Besides paint, the painter needs brushes. The best brushes for plain work are what are called pound brushes (most of them weigh less than half a pound, but that is the name of them), which are round brushes nearly two inches in diameter and with bristles six inches long, when new. Next in value to these is an oval brush, two and a half inches wide. A great deal of house-painting is done with four- and five-inch flat brushes; the objection to these is that it is too hard work to use them properly; the paint should be well rubbed on, and you cannot do this with a very wide brush.
When using a new pound brush (or any brush with very long bristles) it is necessary to put a bridle on the brush. This consists in tying the bristles with an encircling band, and some do it by winding, the brush with cord; but the easiest way, and I think the best, is to wrap a piece of cloth around the brush, a piece say eight inches wide, and tie.it firmly first to the binding. Then with another piece of cord tie it around the bristles, say four inches from the end of the bristles, and two inches from the binding; then turn back the cloth, like a sleeve half turned inside out, and draw it tight, and tie it again around the binding. Trim it off, and the bridle is done. As the bristles wear short the bridle may be moved up, and finally removed. But don't buy a new brush with a bridle on it; take it off and see if the bristles are elastic and strong; soft, flabby bristles do not make a good brush. The best brush money can buy is a good investment.
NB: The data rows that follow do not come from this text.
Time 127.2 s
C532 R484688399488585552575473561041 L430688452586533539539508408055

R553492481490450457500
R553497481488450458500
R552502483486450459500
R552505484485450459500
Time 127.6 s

For varnishing use an oval or flat varnish brush. These do not have so long bristles; for most work a brush two and one-half inches wide is large enough, though for flowing varnish on to a flat surface a four-inch flat brush is useful.
Of course, for painting sash a small brush is necessary; brushes made for this purpose are called "sash tools"; round brushes of various sizes, none very large. Some of these have a convex end, others are chiseled; a chisel end is one that has been clipped off from each of two sides so as to give an edge along the middle of the end of the brush. Oval brushes are generally finished with a chisel end,' especially oval varnish brushes; round and flat brushes not often, but flat varnish brushes have sometimes chisel ends. Some of these oval and flat bristle brushes are very useful in painting, especially about moldings and the like; from one to two and a half inches in width.
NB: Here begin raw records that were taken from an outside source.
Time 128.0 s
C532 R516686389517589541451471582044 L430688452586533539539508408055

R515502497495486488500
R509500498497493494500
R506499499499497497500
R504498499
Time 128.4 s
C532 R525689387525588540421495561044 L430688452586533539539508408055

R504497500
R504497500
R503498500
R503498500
In fact, a two-inch oval varnish brush is an exceedingly useful implement for a great variety of work. For flowing on varnish a soft, flat brush, made of camel's hair, is best; it is convenient to have one narrow, say one inch, one medium, two inches, one wide, four inches. Paint is not easily handled with these soft brushes. Besides these, painters use dusting brushes, of stiff bristles, loosely built, spreading like a broom; and for cleaning old paint they use ordinary scrubbing brushes, and sometimes steel wire brushes, which are scrubbing brushes with stiff steel wire instead of bristles; a good style is about three inches wide and six or eight inches long, with wires three inches long.